Companies have now known for a while that the classic corporate vacation system is broken. In recent years companies like Adobe, Netflix and Twitter have tried out more progressive approaches such as an unlimited time off policy, only to realize after trying it out that letting employees take time off whenever and as frequently as they wish wasn’t better. In these instances, social pressure and competitiveness made employees take even less time off than they would with the 2 weeks off mandatory policies. This is because when employees don’t know how much vacation time is acceptable, they hesitate and prefer to ask for less in order to not be the person taking the most days off.
So what’s the best approach? Scheduled vacation? Although still in its trial phase, this policy consists of having a mandatory vacation period for the entire office after a certain amount of time. Implemented by SimpliFlying, a small global aviation strategy firm, results showed a significant increase in creativity, productivity and overall happiness. The key in this being that once the 7 weeks are up everybody at the company takes a week off therefore removing the pressure and guilt felt by individuals for not being at the office. This concept was inspired by Stefan Sagmeister, who shared through his TED talk how and why he takes a year off of work every seven years.

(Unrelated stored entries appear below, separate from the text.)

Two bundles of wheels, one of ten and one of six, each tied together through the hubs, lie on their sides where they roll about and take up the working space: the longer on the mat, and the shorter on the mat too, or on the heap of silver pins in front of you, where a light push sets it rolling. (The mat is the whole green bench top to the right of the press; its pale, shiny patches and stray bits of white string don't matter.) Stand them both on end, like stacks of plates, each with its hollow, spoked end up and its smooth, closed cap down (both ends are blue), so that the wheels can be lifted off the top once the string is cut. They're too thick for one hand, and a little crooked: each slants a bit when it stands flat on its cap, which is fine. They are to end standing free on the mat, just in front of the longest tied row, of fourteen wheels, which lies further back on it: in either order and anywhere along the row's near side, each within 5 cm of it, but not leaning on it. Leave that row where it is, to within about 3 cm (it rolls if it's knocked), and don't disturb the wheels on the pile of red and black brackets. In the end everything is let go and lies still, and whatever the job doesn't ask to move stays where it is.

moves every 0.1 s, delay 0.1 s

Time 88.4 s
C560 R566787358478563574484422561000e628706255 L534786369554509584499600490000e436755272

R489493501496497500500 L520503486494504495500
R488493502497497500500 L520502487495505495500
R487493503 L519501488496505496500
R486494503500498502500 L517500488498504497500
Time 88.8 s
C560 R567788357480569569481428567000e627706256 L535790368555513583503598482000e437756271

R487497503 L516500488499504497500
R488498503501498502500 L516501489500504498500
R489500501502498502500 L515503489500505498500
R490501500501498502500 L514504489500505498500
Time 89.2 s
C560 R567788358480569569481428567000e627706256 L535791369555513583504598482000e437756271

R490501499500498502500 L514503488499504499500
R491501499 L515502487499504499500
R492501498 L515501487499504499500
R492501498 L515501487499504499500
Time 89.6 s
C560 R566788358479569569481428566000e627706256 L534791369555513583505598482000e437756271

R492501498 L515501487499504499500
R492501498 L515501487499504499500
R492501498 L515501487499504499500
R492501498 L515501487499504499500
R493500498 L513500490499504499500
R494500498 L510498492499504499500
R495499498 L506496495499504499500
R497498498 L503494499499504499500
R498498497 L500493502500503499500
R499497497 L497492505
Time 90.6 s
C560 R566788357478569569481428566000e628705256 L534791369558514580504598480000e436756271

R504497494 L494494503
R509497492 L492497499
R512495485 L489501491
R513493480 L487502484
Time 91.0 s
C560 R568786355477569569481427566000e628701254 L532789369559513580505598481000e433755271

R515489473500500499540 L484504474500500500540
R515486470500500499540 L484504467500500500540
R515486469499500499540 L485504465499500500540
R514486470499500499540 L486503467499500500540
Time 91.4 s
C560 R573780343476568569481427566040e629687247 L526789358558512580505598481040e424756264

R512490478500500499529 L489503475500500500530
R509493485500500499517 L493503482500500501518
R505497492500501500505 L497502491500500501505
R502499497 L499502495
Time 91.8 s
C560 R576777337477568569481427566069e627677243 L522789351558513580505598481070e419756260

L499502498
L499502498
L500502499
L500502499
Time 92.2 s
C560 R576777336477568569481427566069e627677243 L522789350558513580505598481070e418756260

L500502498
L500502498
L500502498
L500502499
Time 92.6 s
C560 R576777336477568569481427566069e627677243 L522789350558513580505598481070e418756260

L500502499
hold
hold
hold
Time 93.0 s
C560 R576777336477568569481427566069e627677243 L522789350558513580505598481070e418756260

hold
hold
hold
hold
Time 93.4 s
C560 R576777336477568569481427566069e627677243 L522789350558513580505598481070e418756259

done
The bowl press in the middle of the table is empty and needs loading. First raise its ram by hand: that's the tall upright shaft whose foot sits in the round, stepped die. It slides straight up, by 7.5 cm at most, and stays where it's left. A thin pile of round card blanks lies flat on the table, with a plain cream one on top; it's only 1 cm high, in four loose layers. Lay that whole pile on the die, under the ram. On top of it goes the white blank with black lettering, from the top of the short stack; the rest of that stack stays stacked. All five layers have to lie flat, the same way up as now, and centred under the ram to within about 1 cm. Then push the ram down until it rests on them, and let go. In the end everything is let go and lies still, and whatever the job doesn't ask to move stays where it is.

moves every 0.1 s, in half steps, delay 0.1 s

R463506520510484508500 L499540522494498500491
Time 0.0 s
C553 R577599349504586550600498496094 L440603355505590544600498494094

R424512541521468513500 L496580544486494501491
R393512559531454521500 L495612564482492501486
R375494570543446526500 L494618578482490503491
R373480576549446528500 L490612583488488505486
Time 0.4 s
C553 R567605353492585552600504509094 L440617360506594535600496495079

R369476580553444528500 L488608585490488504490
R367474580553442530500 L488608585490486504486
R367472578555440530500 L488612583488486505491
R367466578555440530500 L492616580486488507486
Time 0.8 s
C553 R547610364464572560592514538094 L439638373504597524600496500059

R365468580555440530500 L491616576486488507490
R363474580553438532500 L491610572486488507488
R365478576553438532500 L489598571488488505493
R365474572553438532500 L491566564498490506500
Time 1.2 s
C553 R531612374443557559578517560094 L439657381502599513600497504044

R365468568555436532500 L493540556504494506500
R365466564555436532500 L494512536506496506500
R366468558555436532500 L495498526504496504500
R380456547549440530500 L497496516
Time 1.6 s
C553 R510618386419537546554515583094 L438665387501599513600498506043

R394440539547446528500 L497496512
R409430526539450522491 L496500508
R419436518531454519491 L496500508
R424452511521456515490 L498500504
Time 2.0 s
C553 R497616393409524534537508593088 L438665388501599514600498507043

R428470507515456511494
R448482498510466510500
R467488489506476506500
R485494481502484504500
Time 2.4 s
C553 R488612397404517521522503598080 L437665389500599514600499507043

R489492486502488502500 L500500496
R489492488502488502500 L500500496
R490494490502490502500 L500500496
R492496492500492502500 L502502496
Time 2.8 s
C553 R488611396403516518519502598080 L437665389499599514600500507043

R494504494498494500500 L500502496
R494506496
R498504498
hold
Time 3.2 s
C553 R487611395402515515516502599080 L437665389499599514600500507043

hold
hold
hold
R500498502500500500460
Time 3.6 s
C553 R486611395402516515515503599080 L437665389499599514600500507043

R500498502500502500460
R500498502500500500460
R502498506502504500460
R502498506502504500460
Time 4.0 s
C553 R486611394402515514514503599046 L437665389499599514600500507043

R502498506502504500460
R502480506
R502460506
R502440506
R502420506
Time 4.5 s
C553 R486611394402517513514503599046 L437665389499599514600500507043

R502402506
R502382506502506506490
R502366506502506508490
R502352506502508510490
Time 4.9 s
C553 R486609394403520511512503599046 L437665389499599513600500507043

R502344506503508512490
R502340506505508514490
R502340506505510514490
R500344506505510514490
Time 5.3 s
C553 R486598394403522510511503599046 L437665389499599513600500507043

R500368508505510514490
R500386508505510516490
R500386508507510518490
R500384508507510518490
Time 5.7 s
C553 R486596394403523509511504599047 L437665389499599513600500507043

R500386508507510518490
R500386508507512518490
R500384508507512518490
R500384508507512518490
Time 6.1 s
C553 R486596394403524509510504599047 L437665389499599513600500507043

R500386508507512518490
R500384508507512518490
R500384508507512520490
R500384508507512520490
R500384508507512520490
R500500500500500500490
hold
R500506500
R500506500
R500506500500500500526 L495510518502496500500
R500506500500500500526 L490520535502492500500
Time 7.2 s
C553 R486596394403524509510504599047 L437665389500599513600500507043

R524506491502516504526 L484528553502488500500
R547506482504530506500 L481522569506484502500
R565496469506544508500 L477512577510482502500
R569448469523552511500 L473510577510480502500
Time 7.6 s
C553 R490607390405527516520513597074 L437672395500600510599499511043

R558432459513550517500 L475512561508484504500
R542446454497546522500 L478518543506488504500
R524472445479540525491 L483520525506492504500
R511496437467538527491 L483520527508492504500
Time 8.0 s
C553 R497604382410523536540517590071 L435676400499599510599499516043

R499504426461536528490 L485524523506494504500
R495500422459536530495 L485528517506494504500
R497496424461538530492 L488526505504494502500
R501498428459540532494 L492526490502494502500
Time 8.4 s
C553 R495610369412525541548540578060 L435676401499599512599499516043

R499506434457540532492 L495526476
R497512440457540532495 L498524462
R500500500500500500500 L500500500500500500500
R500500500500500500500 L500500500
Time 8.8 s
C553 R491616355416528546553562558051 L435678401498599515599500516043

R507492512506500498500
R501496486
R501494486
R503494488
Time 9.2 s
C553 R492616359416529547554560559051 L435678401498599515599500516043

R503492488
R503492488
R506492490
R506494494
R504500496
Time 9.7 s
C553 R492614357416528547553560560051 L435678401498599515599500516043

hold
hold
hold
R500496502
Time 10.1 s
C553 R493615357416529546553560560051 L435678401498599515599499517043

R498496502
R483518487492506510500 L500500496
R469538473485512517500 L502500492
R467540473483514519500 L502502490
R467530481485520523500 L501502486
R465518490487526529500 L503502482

Recognition and reward are a big part of keeping employees engaged and content. Doing so can be achieved through gamification. This relatively new concept has been proven to motivate employees and get them in a competitive mindset allowing for improved productivity. Gamification is being used more and more by companies both on their employees and on their clients. For example, have you ever seen how hybrid cars display to their driver the amount of CO2 or trees saved? This small but important information prompts the driver to make behavioural changes in the way they drive in order to accumulate as many “points” as possible. In the same way, office managers are implementing similar elements of gamification into their offices with the help of apps such as GoSpaces. It’s a simple yet effective way to boost employee engagement while simultaneously promoting social responsibility, creating a sense of comradely and promoting efforts to be financially smarter.
3. Promote well-being
Happy and healthy employees are productive and efficient. That’s why more and more companies are adopting programs to help keep their workers’ health up. Although workplace wellness programs aren’t anything new, they have evolved tremendously over the recent years. These programs promise all sorts of economic benefits, such as reduced medical spending and absenteeism, and increased employee productivity and satisfaction. Here are some creative examples; Asana, a software company, provides “nap rooms” for team members to doze off, recharge and de-stress when it all gets to be too much. SAS another software company offers subsidized, onsite daycare for parents. Lastly, the best example of this might be Google, known for their futuristic work campuses. They offer an all-encompassing wellness program including healthcare services, financial advisors, fitness services and classes, professional skills classes such as guitar and cooking lessons, and kitchens and cafés stocked with nutritious healthy foods.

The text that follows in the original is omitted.